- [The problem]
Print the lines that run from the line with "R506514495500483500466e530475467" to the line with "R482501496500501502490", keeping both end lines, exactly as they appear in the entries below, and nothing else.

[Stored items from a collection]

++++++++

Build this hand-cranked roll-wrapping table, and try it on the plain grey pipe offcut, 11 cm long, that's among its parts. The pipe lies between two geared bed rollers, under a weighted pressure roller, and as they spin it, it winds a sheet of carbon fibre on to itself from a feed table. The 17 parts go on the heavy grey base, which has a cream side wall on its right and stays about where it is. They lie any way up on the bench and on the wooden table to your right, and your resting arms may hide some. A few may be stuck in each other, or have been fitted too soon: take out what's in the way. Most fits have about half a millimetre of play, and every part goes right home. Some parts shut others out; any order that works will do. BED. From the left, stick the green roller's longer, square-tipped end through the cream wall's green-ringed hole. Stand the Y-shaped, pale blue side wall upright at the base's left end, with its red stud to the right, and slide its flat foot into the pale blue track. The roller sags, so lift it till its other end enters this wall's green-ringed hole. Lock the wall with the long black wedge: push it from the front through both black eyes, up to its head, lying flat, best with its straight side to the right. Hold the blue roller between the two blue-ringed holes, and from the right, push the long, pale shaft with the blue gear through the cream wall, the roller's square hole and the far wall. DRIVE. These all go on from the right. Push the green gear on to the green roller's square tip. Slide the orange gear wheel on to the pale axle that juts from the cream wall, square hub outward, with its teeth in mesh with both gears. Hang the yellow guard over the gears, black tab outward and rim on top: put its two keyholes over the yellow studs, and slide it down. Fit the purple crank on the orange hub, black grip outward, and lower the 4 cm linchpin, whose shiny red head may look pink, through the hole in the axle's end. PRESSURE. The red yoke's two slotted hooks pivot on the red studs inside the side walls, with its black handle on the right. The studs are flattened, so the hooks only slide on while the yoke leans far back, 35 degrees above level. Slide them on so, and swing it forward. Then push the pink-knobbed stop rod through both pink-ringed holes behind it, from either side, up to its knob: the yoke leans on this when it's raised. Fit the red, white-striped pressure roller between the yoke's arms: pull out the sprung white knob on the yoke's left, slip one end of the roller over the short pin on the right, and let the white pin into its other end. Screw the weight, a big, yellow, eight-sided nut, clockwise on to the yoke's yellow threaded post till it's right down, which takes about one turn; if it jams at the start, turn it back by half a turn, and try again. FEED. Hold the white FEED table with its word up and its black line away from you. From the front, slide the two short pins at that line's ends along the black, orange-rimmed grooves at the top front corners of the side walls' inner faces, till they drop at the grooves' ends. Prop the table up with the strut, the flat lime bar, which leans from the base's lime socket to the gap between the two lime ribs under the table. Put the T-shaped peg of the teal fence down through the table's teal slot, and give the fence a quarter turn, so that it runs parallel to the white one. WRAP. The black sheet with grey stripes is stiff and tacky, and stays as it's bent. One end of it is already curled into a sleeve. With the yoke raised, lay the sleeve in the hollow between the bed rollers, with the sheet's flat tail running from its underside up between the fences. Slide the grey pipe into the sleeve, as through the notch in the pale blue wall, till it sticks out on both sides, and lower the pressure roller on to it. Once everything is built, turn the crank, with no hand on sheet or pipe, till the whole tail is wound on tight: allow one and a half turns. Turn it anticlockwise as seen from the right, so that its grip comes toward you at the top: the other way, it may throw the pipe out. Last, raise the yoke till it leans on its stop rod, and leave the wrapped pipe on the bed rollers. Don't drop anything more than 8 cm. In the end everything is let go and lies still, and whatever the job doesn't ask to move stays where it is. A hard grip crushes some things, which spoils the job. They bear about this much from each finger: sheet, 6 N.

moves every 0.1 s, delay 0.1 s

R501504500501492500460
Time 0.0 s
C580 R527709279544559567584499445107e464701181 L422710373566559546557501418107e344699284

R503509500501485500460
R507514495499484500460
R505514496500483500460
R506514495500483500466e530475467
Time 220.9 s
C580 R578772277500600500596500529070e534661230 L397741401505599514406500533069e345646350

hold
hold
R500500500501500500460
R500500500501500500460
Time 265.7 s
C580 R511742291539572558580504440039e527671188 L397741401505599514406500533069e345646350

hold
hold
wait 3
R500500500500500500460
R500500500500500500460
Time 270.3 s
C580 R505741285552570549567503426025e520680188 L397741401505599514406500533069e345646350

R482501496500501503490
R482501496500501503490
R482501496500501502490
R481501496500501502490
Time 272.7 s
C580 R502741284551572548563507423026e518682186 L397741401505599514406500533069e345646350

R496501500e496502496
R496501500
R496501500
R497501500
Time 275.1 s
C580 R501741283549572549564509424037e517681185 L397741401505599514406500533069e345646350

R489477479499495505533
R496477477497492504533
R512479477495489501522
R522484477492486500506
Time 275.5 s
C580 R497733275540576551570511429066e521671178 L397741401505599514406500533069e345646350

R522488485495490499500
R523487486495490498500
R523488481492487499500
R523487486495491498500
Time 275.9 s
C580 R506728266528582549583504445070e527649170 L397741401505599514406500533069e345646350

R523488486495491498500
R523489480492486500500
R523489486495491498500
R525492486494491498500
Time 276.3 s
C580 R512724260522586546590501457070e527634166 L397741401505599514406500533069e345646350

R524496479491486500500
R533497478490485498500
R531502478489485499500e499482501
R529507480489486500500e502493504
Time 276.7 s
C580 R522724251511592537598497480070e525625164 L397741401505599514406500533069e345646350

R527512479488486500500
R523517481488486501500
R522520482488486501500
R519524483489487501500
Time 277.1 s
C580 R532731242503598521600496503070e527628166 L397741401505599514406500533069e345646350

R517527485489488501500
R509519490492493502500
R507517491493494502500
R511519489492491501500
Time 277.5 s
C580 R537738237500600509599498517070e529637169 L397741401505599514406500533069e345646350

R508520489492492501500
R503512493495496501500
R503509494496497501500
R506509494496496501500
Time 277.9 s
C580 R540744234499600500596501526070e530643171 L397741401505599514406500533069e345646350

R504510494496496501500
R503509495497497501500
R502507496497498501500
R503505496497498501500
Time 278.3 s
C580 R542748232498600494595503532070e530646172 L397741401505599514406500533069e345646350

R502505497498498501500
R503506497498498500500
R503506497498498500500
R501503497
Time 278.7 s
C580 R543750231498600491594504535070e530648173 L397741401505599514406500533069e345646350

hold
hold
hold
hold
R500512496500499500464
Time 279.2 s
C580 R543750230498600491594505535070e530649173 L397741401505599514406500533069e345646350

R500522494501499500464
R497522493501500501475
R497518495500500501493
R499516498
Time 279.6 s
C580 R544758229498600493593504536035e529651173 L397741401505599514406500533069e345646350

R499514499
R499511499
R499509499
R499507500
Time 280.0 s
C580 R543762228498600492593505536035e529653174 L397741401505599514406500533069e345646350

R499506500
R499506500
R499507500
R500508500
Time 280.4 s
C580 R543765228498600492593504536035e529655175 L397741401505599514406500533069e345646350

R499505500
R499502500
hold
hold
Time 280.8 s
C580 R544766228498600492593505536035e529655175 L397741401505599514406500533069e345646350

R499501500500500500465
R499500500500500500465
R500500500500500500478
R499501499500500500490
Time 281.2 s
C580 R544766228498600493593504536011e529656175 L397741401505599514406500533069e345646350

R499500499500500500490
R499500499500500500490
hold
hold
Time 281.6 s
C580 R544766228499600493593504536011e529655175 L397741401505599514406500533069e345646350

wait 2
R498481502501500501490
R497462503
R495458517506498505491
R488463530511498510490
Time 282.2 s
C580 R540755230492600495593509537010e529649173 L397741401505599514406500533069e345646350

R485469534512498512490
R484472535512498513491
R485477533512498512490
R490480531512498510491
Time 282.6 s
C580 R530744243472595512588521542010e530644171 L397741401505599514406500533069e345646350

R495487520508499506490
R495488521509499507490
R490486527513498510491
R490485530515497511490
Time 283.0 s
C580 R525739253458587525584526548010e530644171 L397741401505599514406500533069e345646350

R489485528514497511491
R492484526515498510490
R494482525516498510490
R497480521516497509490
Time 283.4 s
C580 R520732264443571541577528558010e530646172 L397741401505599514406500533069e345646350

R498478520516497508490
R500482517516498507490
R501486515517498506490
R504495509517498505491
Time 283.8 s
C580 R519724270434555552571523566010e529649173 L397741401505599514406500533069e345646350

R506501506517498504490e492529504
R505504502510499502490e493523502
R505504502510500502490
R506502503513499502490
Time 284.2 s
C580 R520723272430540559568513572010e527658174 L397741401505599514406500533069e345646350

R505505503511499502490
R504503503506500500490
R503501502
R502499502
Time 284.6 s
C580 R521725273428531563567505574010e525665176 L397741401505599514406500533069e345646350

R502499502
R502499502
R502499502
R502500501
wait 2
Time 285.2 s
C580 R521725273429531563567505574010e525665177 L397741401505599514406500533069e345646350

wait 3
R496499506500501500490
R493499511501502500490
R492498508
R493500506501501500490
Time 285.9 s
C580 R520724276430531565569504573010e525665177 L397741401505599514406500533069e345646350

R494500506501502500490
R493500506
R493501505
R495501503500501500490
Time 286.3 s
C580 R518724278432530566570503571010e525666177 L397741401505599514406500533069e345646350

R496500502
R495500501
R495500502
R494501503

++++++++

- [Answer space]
R506514495500483500466e530475467
Time 220.9 s
C580 R578772277500600500596500529070e534661230 L397741401505599514406500533069e345646350

hold
hold
R500500500501500500460
R500500500501500500460
Time 265.7 s
C580 R511742291539572558580504440039e527671188 L397741401505599514406500533069e345646350

hold
hold
wait 3
R500500500500500500460
R500500500500500500460
Time 270.3 s
C580 R505741285552570549567503426025e520680188 L397741401505599514406500533069e345646350

R482501496500501503490
R482501496500501503490
R482501496500501502490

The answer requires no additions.